Having the option to re-order loads in architecturally visible ways was 
something that they probably felt they really wanted to have. On the other 
hand:

 - I bet they had noticed that things break, and some applications depend 
   on fairly strong ordering (not necessarily in Linux-land, but..)

   I suspect hw manufacturers go through life hoping that "software 
   improves". They probably thought that getting rid of the old 16-bit 
   windows would mean that less people depended on undefined behaviour. 

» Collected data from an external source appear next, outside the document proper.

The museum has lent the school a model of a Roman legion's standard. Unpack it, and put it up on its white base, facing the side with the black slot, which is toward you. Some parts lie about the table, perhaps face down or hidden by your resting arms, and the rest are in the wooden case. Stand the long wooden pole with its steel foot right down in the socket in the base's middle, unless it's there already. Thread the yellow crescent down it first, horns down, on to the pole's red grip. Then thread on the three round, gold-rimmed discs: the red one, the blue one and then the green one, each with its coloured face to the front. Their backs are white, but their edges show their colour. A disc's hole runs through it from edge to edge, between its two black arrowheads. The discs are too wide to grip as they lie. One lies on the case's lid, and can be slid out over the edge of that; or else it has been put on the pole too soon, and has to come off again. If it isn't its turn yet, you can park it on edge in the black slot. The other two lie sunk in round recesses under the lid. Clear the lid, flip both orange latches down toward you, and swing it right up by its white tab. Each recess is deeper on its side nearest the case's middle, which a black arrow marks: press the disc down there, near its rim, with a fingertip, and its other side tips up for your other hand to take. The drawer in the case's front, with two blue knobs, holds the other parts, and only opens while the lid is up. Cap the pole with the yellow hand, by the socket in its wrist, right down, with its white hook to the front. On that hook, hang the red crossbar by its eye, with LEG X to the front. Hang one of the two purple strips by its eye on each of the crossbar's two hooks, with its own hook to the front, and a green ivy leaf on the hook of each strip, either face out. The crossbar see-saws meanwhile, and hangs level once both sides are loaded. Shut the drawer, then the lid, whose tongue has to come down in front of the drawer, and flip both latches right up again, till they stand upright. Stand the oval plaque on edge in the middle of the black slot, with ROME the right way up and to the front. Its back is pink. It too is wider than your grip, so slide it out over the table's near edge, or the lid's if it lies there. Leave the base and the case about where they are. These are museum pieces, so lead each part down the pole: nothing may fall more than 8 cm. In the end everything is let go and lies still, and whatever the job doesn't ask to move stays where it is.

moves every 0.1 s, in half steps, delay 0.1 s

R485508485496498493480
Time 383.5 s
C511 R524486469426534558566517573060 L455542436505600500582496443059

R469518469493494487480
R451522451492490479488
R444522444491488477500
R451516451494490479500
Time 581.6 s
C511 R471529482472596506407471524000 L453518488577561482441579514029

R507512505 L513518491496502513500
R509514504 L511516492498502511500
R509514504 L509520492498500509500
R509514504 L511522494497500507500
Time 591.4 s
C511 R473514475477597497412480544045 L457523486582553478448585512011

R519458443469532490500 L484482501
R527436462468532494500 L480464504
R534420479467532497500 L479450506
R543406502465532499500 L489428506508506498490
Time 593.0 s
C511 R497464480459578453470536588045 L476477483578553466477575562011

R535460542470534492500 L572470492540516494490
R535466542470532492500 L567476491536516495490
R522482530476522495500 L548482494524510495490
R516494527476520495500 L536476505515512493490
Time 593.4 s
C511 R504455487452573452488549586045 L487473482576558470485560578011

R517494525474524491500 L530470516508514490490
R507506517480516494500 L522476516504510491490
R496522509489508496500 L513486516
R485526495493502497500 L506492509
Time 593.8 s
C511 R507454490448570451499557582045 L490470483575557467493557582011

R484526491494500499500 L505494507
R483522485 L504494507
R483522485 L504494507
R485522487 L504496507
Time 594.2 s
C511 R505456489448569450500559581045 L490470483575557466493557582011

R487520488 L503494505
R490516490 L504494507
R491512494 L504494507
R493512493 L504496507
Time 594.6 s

   And I suspect that they started noticing that no, with threads and 
   JVM's and things, *more* people started depending on fairly strong 
   memory ordering.

 - I suspect Intel in particular noticed that they can do a lot of very 
   aggressive re-ordering at a microarchitectural level, but can still 
   guarantee that *architecturally* they never show it (dynamic detection 
   of reordered loads being replayed on cache dirty events etc).

IOW, I suspect that both Intel and AMD noticed that while they had wanted 
to keep their options open, those options weren't really realistic, and 
not something that the market wanted (aggressive use of threading wants 
*stricter* memory ordering, not looser), and they could work well enough 
with a fairly strict memory model.


Quite frankly, even *within* Intel and AMD, there are damn few people who 
understand exactly what the memory ordering requirements and guarantees 
are and historically were for the different CPU's.

I would bet that had you asked a random (but still competent) Intel/AMD 
engineer that wasn't really intimately involved with the actual design of 
the cache protocols and memory pipelines, they would absolutely not have 
been able to tell you how the CPU actually worked.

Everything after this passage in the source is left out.